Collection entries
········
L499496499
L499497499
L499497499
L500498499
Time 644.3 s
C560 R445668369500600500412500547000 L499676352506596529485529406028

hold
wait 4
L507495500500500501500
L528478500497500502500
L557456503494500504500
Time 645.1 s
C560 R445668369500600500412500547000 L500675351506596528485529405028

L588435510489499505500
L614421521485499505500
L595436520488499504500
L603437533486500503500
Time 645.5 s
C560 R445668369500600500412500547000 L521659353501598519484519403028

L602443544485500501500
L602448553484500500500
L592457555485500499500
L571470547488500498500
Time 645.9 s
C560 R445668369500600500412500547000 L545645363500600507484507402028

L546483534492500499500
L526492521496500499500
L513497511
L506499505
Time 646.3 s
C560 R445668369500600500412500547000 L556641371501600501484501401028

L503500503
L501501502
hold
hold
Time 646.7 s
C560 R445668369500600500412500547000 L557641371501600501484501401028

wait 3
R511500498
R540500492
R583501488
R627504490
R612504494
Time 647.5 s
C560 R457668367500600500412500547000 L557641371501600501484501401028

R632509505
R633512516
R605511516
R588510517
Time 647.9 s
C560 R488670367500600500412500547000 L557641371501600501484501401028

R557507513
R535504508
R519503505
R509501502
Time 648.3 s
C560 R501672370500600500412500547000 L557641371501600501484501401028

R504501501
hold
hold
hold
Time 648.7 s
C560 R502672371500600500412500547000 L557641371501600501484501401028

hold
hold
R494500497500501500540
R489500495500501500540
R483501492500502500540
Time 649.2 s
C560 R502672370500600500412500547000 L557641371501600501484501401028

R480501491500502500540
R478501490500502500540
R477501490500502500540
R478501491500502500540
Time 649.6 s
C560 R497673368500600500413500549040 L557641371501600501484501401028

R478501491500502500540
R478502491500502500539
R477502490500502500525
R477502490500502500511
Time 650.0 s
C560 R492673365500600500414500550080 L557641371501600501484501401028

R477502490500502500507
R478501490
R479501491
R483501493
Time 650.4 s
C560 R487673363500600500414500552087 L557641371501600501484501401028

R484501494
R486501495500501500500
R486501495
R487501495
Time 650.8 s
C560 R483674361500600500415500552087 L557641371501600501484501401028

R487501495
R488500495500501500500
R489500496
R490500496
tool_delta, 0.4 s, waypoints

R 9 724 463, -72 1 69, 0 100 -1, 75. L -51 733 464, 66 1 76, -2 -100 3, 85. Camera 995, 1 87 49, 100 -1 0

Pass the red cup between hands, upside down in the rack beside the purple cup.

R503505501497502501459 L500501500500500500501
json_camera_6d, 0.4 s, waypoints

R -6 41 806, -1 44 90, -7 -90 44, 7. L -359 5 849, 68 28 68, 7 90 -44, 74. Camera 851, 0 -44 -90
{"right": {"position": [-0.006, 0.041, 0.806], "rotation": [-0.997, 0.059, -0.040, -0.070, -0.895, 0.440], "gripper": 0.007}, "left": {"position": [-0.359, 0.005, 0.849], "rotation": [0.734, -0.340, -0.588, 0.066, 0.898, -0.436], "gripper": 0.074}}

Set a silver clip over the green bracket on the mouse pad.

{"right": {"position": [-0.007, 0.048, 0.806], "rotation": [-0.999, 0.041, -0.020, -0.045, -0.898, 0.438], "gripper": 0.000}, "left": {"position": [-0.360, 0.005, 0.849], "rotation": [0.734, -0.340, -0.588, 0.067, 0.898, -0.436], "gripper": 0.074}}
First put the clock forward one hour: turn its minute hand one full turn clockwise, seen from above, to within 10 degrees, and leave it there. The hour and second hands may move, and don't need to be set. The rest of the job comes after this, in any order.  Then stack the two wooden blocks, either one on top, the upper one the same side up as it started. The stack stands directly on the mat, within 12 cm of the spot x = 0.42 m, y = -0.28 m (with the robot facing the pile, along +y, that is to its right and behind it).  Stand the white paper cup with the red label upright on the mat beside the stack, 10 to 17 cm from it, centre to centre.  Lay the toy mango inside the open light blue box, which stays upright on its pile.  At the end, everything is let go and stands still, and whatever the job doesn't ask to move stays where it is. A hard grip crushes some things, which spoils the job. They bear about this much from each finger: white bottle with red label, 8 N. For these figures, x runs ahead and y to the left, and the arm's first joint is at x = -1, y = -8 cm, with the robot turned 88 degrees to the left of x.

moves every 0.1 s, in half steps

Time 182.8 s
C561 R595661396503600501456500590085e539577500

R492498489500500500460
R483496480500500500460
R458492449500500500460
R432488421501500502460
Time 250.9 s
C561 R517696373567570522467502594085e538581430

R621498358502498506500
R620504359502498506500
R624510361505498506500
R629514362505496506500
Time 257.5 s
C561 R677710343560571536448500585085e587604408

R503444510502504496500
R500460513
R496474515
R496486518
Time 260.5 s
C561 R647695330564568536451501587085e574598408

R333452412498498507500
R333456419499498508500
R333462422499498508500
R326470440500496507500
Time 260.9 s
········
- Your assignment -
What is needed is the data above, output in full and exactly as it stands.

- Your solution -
L499496499
L499497499
L499497499
L500498499
Time 644.3 s
C560 R445668369500600500412500547000 L499676352506596529485529406028

hold
wait 4
L507495500500500501500
L528478500497500502500
L557456503494500504500
Time 645.1 s
C560 R445668369500600500412500547000 L500675351506596528485529405028

L588435510489499505500
L614421521485499505500
L595436520488499504500
L603437533486500503500
Time 645.5 s
C560 R445668369500600500412500547000 L521659353501598519484519403028

L602443544485500501500
L602448553484500500500
L592457555485500499500
L571470547488500498500
Time 645.9 s
C560 R445668369500600500412500547000 L545645363500600507484507402028

L546483534492500499500
L526492521496500499500
L513497511
L506499505
Time 646.3 s
C560 R445668369500600500412500547000 L556641371501600501484501401028

L503500503
L501501502
hold
hold
Time 646.7 s
C560 R445668369500600500412500547000 L557641371501600501484501401028

wait 3
R511500498
R540500492
R583501488
R627504490
R612504494
Time 647.5 s
C560 R457668367500600500412500547000 L557641371501600501484501401028

R632509505
R633512516
R605511516
R588510517
Time 647.9 s
C560 R488670367500600500412500547000 L557641371501600501484501401028

R557507513
R535504508
R519503505
R509501502
Time 648.3 s
C560 R501672370500600500412500547000 L557641371501600501484501401028

R504501501
hold
hold
hold
Time 648.7 s
C560 R502672371500600500412500547000 L557641371501600501484501401028

hold
hold
R494500497500501500540
R489500495500501500540
R483501492500502500540
Time 649.2 s
C560 R502672370500600500412500547000 L557641371501600501484501401028

R480501491500502500540
R478501490500502500540
R477501490500502500540
R478501491500502500540
Time 649.6 s
C560 R497673368500600500413500549040 L557641371501600501484501401028

R478501491500502500540
R478502491500502500539
R477502490500502500525
R477502490500502500511
Time 650.0 s
C560 R492673365500600500414500550080 L557641371501600501484501401028

R477502490500502500507
R478501490
R479501491
R483501493
Time 650.4 s
C560 R487673363500600500414500552087 L557641371501600501484501401028

R484501494
R486501495500501500500
R486501495
R487501495
Time 650.8 s
C560 R483674361500600500415500552087 L557641371501600501484501401028

R487501495
R488500495500501500500
R489500496
R490500496
tool_delta, 0.4 s, waypoints

R 9 724 463, -72 1 69, 0 100 -1, 75. L -51 733 464, 66 1 76, -2 -100 3, 85. Camera 995, 1 87 49, 100 -1 0

Pass the red cup between hands, upside down in the rack beside the purple cup.

R503505501497502501459 L500501500500500500501
json_camera_6d, 0.4 s, waypoints

R -6 41 806, -1 44 90, -7 -90 44, 7. L -359 5 849, 68 28 68, 7 90 -44, 74. Camera 851, 0 -44 -90
{"right": {"position": [-0.006, 0.041, 0.806], "rotation": [-0.997, 0.059, -0.040, -0.070, -0.895, 0.440], "gripper": 0.007}, "left": {"position": [-0.359, 0.005, 0.849], "rotation": [0.734, -0.340, -0.588, 0.066, 0.898, -0.436], "gripper": 0.074}}

Set a silver clip over the green bracket on the mouse pad.

{"right": {"position": [-0.007, 0.048, 0.806], "rotation": [-0.999, 0.041, -0.020, -0.045, -0.898, 0.438], "gripper": 0.000}, "left": {"position": [-0.360, 0.005, 0.849], "rotation": [0.734, -0.340, -0.588, 0.067, 0.898, -0.436], "gripper": 0.074}}
First put the clock forward one hour: turn its minute hand one full turn clockwise, seen from above, to within 10 degrees, and leave it there. The hour and second hands may move, and don't need to be set. The rest of the job comes after this, in any order.  Then stack the two wooden blocks, either one on top, the upper one the same side up as it started. The stack stands directly on the mat, within 12 cm of the spot x = 0.42 m, y = -0.28 m (with the robot facing the pile, along +y, that is to its right and behind it).  Stand the white paper cup with the red label upright on the mat beside the stack, 10 to 17 cm from it, centre to centre.  Lay the toy mango inside the open light blue box, which stays upright on its pile.  At the end, everything is let go and stands still, and whatever the job doesn't ask to move stays where it is. A hard grip crushes some things, which spoils the job. They bear about this much from each finger: white bottle with red label, 8 N. For these figures, x runs ahead and y to the left, and the arm's first joint is at x = -1, y = -8 cm, with the robot turned 88 degrees to the left of x.

moves every 0.1 s, in half steps

Time 182.8 s
C561 R595661396503600501456500590085e539577500

R492498489500500500460
R483496480500500500460
R458492449500500500460
R432488421501500502460
Time 250.9 s
C561 R517696373567570522467502594085e538581430

R621498358502498506500
R620504359502498506500
R624510361505498506500
R629514362505496506500
Time 257.5 s
C561 R677710343560571536448500585085e587604408

R503444510502504496500
R500460513
R496474515
R496486518
Time 260.5 s
C561 R647695330564568536451501587085e574598408

R333452412498498507500
R333456419499498508500
R333462422499498508500
R326470440500496507500
Time 260.9 s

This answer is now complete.